Traffic Soars At Reference Sites

Web traffic to educational reference sites like Wikipedia jumped 22 percent year-over-year, Nielsen//NetRatings reported Thursday. Such sites attracted nearly 46.4 million Web users to reach 31 percent of active Internet users in September 2005. Nielsen attributed the increased enrollment mainly to the triple-digit growth of Wikipedia and Yahoo! Education.

Wikipedia, the online encyclopedia written and edited by consumers, ranked as the fastest-growing educational reference site, attracting some 13 million unique Web users last month. The free online tool hosted by the Wikimedia Foundation grew 289 percent in year-over-year growth, according to Nielsen.

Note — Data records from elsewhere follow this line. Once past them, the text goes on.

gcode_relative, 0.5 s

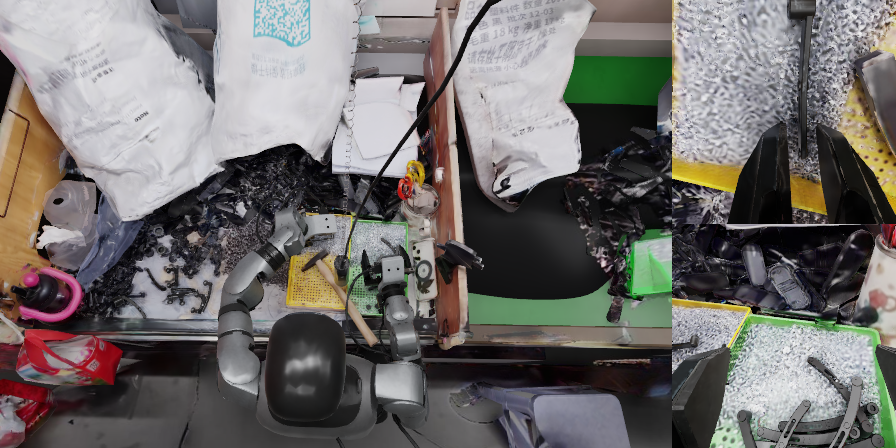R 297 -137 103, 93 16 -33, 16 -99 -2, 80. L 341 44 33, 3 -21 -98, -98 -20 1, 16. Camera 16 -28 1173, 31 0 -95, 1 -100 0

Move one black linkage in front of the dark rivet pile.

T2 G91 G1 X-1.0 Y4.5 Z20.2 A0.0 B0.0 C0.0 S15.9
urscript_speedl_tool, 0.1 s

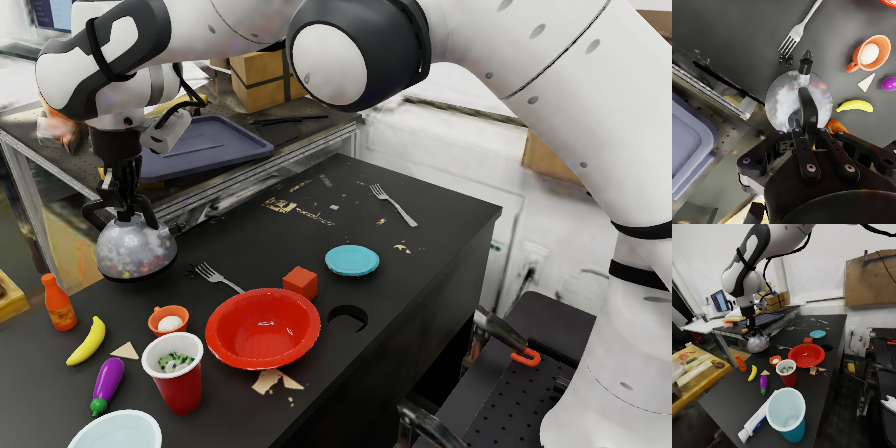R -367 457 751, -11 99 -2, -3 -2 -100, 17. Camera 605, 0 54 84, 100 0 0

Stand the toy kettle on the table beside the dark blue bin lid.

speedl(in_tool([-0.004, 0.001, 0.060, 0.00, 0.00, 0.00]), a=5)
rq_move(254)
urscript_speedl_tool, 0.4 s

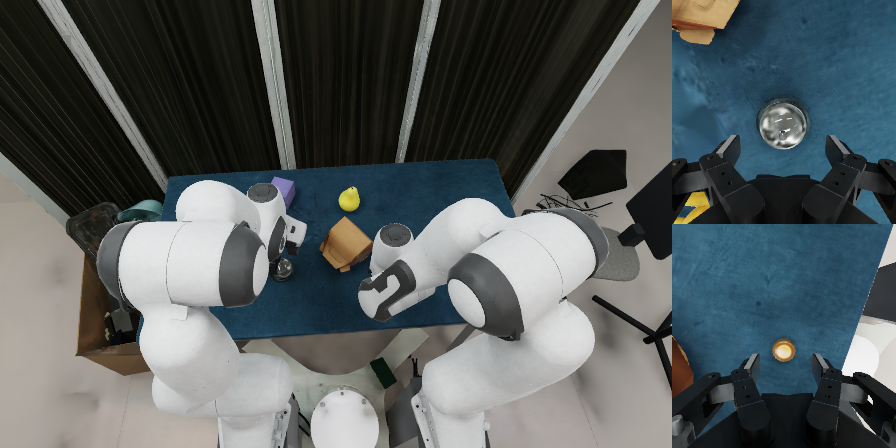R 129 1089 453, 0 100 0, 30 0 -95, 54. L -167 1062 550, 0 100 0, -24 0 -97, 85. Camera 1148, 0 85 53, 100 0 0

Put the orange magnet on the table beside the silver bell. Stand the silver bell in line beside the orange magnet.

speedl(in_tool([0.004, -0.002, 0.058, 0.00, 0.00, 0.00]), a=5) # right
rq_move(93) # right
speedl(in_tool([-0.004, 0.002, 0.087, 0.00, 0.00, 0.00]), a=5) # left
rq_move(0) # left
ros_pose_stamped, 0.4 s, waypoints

Yahoo! Education, the second-fastest-growing educational site in September 2005, drew over 3 million Web users to search the available online reference tools--up 205 percent from last year. Reference tools available for search include: a Spanish and English dictionary, thesaurus, literary quotes, Shakespeare's works, a world fact book, and the Bartleby.com edition of "Gray's Anatomy of the Human Body."

Another educational reference site that experienced notable year-over-year growth was eHow, increasing 97 percent. CollegeBoard.com and City-Data.com completed the top five fastest-growing sites, each garnering 58 percent in year-over-year growth, Nielsen reported.

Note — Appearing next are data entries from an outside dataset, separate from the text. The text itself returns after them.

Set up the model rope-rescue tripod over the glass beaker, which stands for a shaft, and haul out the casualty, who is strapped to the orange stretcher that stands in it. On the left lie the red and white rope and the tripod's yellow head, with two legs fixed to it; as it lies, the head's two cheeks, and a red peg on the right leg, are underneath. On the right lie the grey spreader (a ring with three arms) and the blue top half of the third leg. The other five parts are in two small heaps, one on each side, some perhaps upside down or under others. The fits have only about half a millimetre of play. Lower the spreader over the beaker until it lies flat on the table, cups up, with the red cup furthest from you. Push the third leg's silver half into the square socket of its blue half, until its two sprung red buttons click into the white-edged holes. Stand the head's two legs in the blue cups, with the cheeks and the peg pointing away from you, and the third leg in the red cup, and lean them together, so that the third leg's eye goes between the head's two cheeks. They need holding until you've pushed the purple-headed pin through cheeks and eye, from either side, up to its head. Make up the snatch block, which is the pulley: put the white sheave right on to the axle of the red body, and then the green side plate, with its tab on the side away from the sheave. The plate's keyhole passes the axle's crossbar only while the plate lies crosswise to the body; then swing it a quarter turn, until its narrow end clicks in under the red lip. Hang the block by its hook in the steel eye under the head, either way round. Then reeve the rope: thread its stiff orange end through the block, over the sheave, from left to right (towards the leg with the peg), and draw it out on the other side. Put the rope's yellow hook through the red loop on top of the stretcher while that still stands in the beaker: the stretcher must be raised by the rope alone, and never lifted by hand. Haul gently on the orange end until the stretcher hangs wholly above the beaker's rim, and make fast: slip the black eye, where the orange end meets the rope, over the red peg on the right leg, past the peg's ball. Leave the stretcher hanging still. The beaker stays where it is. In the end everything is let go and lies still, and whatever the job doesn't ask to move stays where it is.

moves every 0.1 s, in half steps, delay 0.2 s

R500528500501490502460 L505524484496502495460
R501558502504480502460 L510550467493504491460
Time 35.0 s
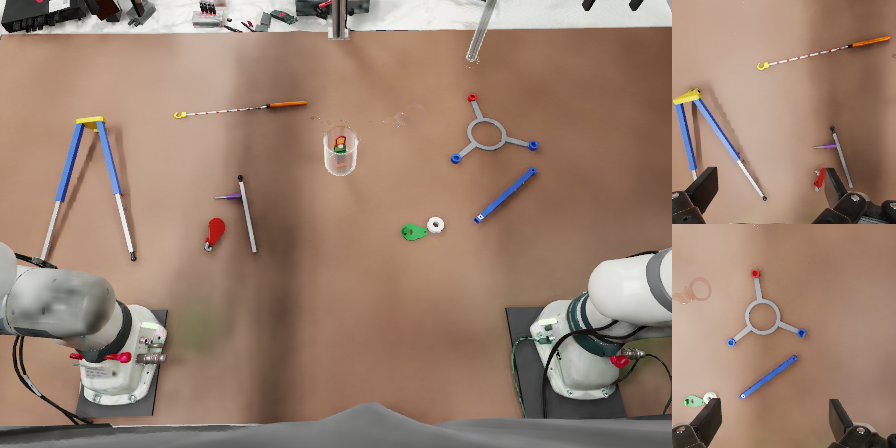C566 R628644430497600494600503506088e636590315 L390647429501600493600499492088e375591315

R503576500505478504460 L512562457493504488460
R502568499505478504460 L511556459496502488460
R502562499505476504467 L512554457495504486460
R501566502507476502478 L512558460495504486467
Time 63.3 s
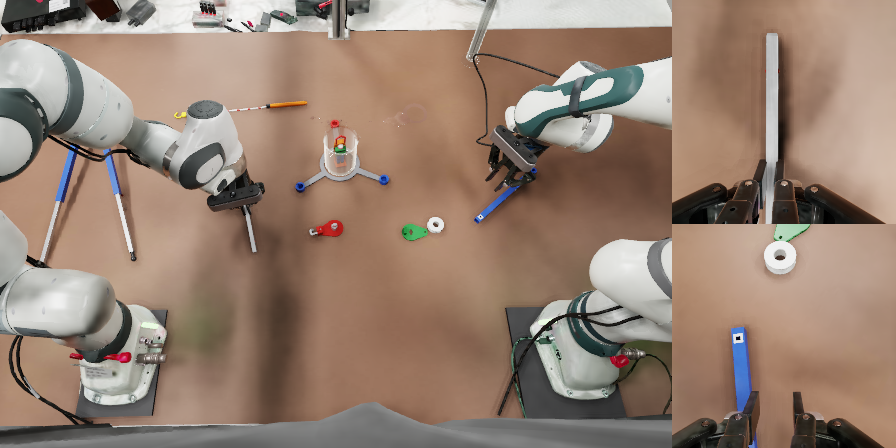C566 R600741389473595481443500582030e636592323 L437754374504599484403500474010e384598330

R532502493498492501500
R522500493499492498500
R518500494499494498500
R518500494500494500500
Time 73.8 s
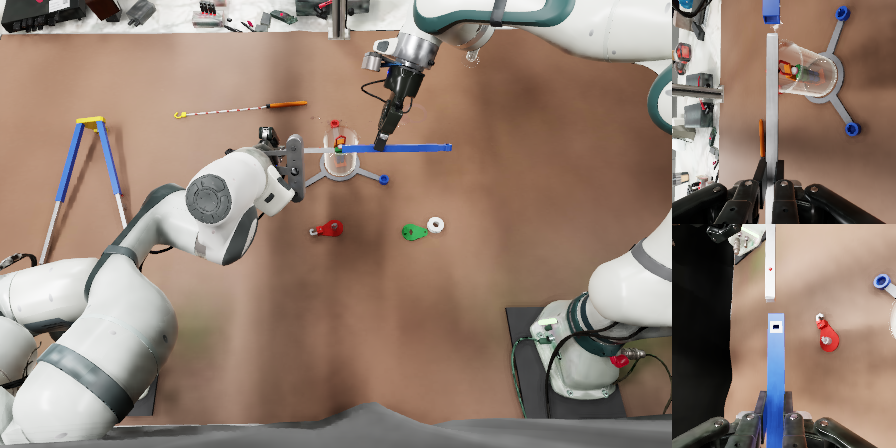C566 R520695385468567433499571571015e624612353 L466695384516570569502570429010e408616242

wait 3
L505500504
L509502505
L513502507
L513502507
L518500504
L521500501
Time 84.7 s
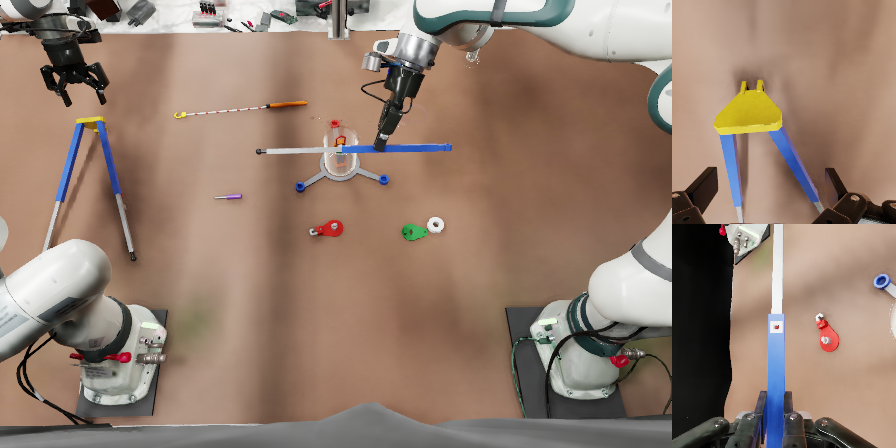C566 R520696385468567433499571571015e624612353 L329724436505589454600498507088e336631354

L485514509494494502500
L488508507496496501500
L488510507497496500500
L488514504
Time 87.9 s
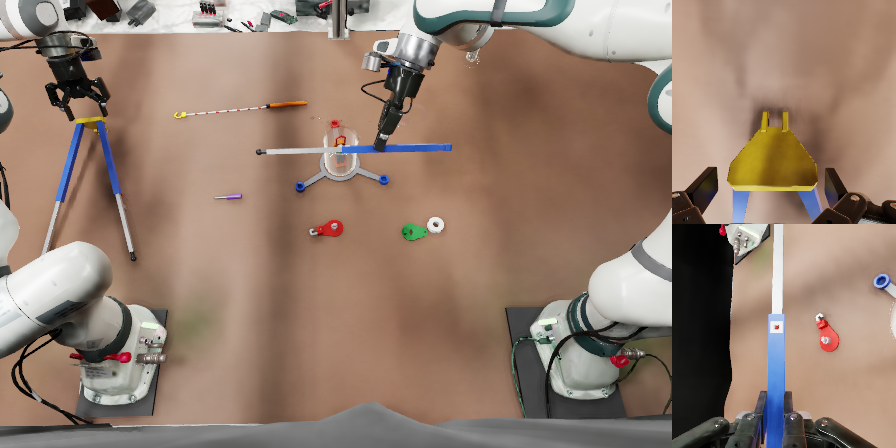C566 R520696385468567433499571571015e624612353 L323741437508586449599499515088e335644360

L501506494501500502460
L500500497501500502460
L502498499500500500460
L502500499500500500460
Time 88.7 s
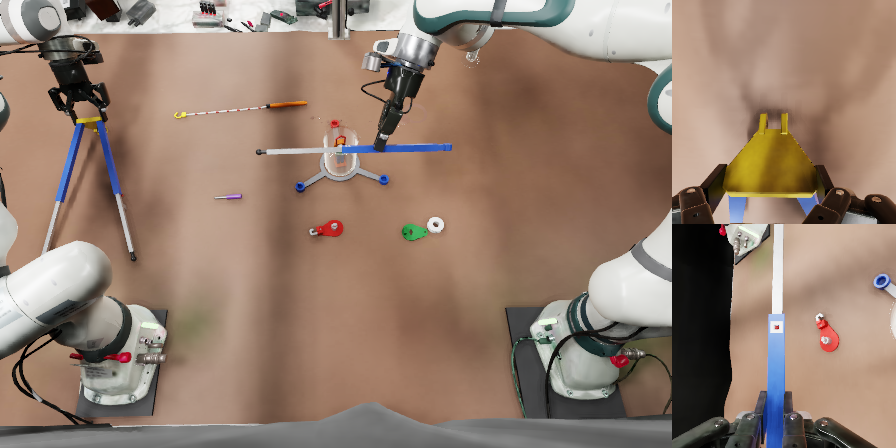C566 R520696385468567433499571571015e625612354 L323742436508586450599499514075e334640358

Gerry Davidson, senior media analyst at Nielsen//NetRatings, equated educational reference's rapid growth with the appeal of the Internet in general, calling it free and quick access to information.

"The 'wiki' phenomenon offers the added element of user interaction, which appeals to college-educated Web users' sense of altruism by allowing them to add or correct online content," Davidson explained in a prepared statement.

Nielsen's educational reference category is comprised of nearly 50 sites used to research a wide range of topical facts, including history, geography, anatomy, and language translation. Sites not found in this category included: personal directories, consumer product reviews, news article search tools, and urban legends.

Nielsen also noted that over two-thirds of last month's educational reference Web users--or 69 percent--attended college, while nearly half had received some type of college degree.